External Database Hostname

Note that this file also includes a hostname, but this is the internal hostname – you’re looking for the external hostname. This you will need to get from your hoster’s admin panel, usually where MySQL databases are managed. Check your hoster’s support section if you get stuck.

Access permissions

MySQL databases are sensitive to hacking attacks, which is why they usually aren’t accessible to just any visitor – even if she has the correct access information. You will probably need to set allow an access permission to your database and user from the IP address R is running on (“whitelisting”). This is also done via your hoster’s admin panel. Check your hoster’s support sections for more info. (Note: Some hosters are stricter and don’t allow any access except via SSH tunnels. podlover doesn’t provide that option yet.)

Prefix of the Table Names

Finally, you might need to check if the tables name prefix in your WordPress database corresponds to the usual naming conventions. Most WordPress installations start the tables with wp_, but sometimes, this prefix differs (e.g. wp_wtig_).

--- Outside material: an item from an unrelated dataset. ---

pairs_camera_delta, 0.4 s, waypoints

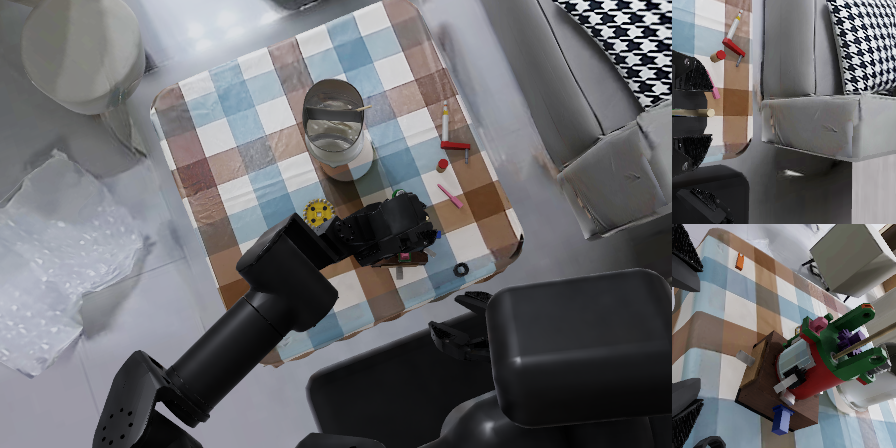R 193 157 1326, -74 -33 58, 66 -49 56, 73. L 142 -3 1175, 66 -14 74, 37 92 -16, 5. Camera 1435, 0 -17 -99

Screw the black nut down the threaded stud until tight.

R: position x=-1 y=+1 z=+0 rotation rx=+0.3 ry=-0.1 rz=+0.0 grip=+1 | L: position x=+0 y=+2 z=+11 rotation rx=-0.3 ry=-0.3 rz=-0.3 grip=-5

For starters, you can just try to use the default prefix built into the function. If the prefix is different than the default, you will get an error message. If that’s the case, access your hoster’s MySQL management tool (e.g. phpMyAdmin, PHP Workbench), open your database and check if the tables are starting with something else than just wp_... and write down the prefix. You can of course also use a locally installed MySQL tool to do so (e.g. HeidiSQL).

Downloading the data

Once you gathered all this, it’s time to access your data and store it to a data frame:
download_data <- podlove_get_and_clean()
Four input prompts will show up, asking for the database name, user, password and host. You have the option to save these values to your system’s keyring, so you don’t have to enter them repeatedly. Use ?rstudioapi::askForSecret to learn more about where these values are stored or ?keyring to learn more how keyrings and how they are used within R. After entering the information, you should see something like this:
connection established
fetched table wp_podlove_downloadintentclean
fetched table wp_podlove_mediafile
fetched table wp_podlove_useragent
fetched table wp_podlove_episode
fetched table wp_posts
connection closed

Troubleshooting

You might also get an error message, meaning something went wrong. If you see the following error message…
Error in .local(drv, ...) : 
  Failed to connect to database: Error: Access denied for user 'username'@'XX.XX.XX.XXX' to database 'databasename'
…then the function couldn’t access the databse. This means either that there’s something wrong with your database name, user name, password or host name (see sections “Database name, user name, password” or “External Database Hostname” above) Or it could mean that access to this database with this username is restricted, i.e. your IP is not whitelisted (see “Access Permissions” above). If you can’t make that work, you’re only option is to download the tables yourself (see “Working with Local Table Downloads”). If your error says…
connection established
Error in .local(conn, statement, ...) : 
  could not run statement: Table 'dbname.tablename' doesn't exist
…this means you were able to access the database (congrats!), but the table names/prefix are incorrect. Check your table name prefix as described under “Prefix of the table names” and try again while specifying the prefix:
download_data <- podlove_get_and_clean(tbl_prefix = "PREFIX")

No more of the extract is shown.